Ensure High Availability onIBM PowerHA


You’ve invested a great deal of time and effort in building highly available PowerHA (formerly HACMP) clusters. But will those clusters work when you need them most? Are they guaranteed to fail-over flawlessly no matter what happens?

Let’s face it: it is difficult to keep your cluster configuration perfectly aligned with vendor best-practices, and in sync with changes in the other IT layers that PowerHA interfaces with (such as OS, Storage, Networking and more). Unfortunately, even a small misconfiguration or discrepancy between cluster nodes can lead to unsuccessful fail-overs and painful outages at the worst possible time.

PowerHA Configuration Alignment with Storage and Replication

On a daily basis, AvailabilityGuard verifies that your underlying storage devices are accessible and configured to provide equal levels of availability and service. With AvailabilityGuard, you can be confident that clusters will fail-over successfully, mount storage volumes and volume groups, and start applications – whether running on physical servers, logical partitions (LPAR) or in conjunction with Power VM / VIO technology. When PowerHA SystemMirror is used, AvailabilityGuard ensures that your cluster is set correctly to manage the replication process and make LUNs accessible at the remote site, thus ensuring that multi-site fail-over and your DR plan will work.

Samples issues:

  • LUNS inaccessible to cluster nodes (local or remote nodes), or accessible to unauthorized hosts
  • SCSI-3 reservation best practice violations
  • Incorrect replication settings for IBM DS Series, SVC, V7000, XIV – with either Metro Mirror or Global Mirror, and for non-IBM vendors such as EMC SRDF, HDS TrueCopy (HTC) or UniversalReplicator (HUR), and more.
  • HyperSwap best practices
  • Data misplaced on incorrect storage tier, or on un-shared volumes.
  • Fabric single point of failure or masking/zoning misconfigurations that will fail fail-over

PowerHA Server and Application Level Settings

AvailabilityGuard analyzes the configuration of the different components within the domain of the PowerHA Cluster, including LPARs, operating systems, VIO servers, volume groups, file systems, Oracle and IBM DB2 (UDB) database files and more. AvailabilityGuard verifies that the cluster configuration and the settings of each of these components are aligned and well-orchestrated. Any mismatch may lead to failed switch-overs.

Sample issues:

  • Mismatch between OS mount configuration and cluster mount resource config
  • LVM mirroring, GVLM and GPFS best practices
  • Existence of key directories/files as defined in resources (Oracle listener.ora, Apache httpDir, SYMCLI, …)
  • Resource-specific best practices (volume group, logical volume, file system, application, Service IP labels, Tape resources)
  • Server network configuration – NIC bonding, private and public network connections, etc.
  • Suboptimal VIOS/VIOC settings that create single-points-of -failure, service disruption, partition relocation or cluster failover risks
  • VSCSI and NPIV guidelines for availability and data protection
  • Oracle, Sybase and DB2 configuration analysis

PowerHA Node Alignment

Using an intelligent comparison engine, AvailabilityGuard assists the cluster administrator to identify major differences between cluster nodes. Such inconsistencies often lead to unexpected behavior at and following a cluster fail-over.

Sample issues:

  • Differences in OS version, technology level, installed products, patches, user and group config, kernel parameters, services, network options, configuration files, etc. Difference in FC Adapter settings, Network adapters, time and ntp settings, etc.
  • Difference in multipath config – hdisk number of path, algorithm, queue depth, reserve policy and more.
  • Differences in WebSphere/Weblogic/Tomcat deployments (binaries, domains, Java, etc.)

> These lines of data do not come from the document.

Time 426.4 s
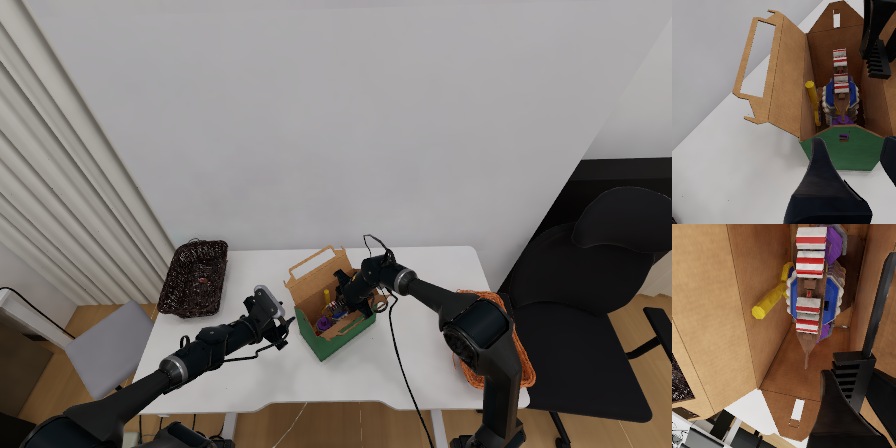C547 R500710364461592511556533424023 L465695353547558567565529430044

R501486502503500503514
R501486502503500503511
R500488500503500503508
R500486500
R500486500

PowerHA Configuration Vulnerabilities

AvailabilityGuard analyzes the configuration of PowerHA itself, and verifies that it complies with the IBM guidelines and with community-driven best practices. The analysis includes comprehensive investigation of resource groups, resources, network interface, Heartbeat management, and additional components.

Sample issues:

  • Valid resource and resource dependency configuration
  • Network configuration best practices (Cluster communication redundancy, Unicast and Multicast network communication)
  • Valid states for resource, group and systems
  • SystemMirror Configuration best practices, HyperSwap, Storage fencing and more.